The federal government is studying the K-Electric (KE) privatisation model while considering different options for putting other power distribution companies (DISCOs) on sale.

A committee, constituted by the prime minister, held extensive deliberations at a recent meeting to determine the most suitable model for the power sector, particularly privatisation and concession models. The discussion was aimed at addressing the critical issues and finding the best way forward.

According to sources, the committee acknowledged the pressing need to explore various models for private sector participation and privatisation. The power sector outlook demands a thorough assessment of different approaches to ensure the sustainable and efficient distribution of electricity.

Committee members reached a consensus on conducting studies on multiple models to have a comprehensive understanding of their implications.

One of the pivotal aspects was the analysis of the KE model. The committee agreed on a thorough overview of KE’s success including the examination of reports prepared by research institutions and donor agencies, which could provide valuable insights.

Additional secretary of the Power Division highlighted the reduction in electricity theft post-privatisation of KE, which was appreciated.

Committee chairman expressed the desire to review the existing studies on the success of KE model as well as examine the studies on privatisation conducted by donor agencies. These studies, such as those conducted by the World Bank, could help in drawing comparisons with global standards and practices.

While discussing the broader financial implications, the committee was briefed on the federal government subsidies provided to KE as compared to other DISCOs.

Those subsidies were provided to KE consumers owing to the uniform tariff policy and the high fuel cost for power generation. KE uses expensive re-gasified liquefied natural gas (RLNG) instead of indigenous gas.

The World Bank has recently released its Pakistan Federal Public Expenditure Review, which describes KE as a successful privatisation model and makes recommendations for efficient fiscal management by the government.

In the report, the World Bank outlined the significant improvement in KE’s performance since privatisation. The bank was of the view that the company’s privatisation saved around Rs900 billion for consumers and the government, driven by substantial investments, workforce optimisation and operational efficiencies.

The report pointed out that KE invested around $4.4 billion across its value chain, resulting in improved operational efficiency. Consequently, aggregate technical and commercial (AT&C) losses came down from 43% in 2009 to 21% in 2023 while transmission and distribution (T&D) losses decreased from 35% to 15.3% in the same time period. The bank emphasised that KE had been prioritising digitisation and customer centricity, leading to a transparent billing system, improved customer service and digital connectivity for over 1 million of its 3.5 million customers.

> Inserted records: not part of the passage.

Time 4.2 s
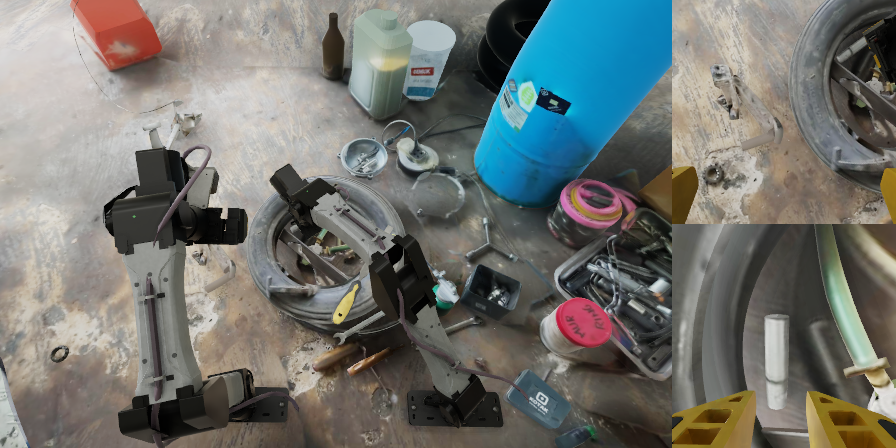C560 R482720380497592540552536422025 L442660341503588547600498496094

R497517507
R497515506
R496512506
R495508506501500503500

This endorsement by a reputable international organisation adds further credibility to the KE model for future privatisation efforts.

As Pakistan moves towards the Competitive Trading Bilateral Contract Market (CTBCM), there are several key lessons to learn from countries like Turkiye and the Philippines, which have fully deregulated their power markets.

These examples point to the importance of establishing equitable terms and conditions for investors, maintaining regulatory consistency and ensuring policy stability to foster a competitive and efficient power sector.

Furthermore, the committee emphasised the necessity of analysing the impact of a 10-year investment plan on distribution margins and revenues of Hyderabad Electric Supply Company (Hesco).

This analysis will provide a concrete understanding of how long-term investment could influence the financial health and operational efficiency of Hesco, especially if the proposed concession model is adopted.

During the meeting, the minister for energy voiced concern over the caretaker cabinet’s decision on the concession model because it lacked proper technical, legal and commercial due diligence.

Published in The Express Tribune, May 18th, 2024.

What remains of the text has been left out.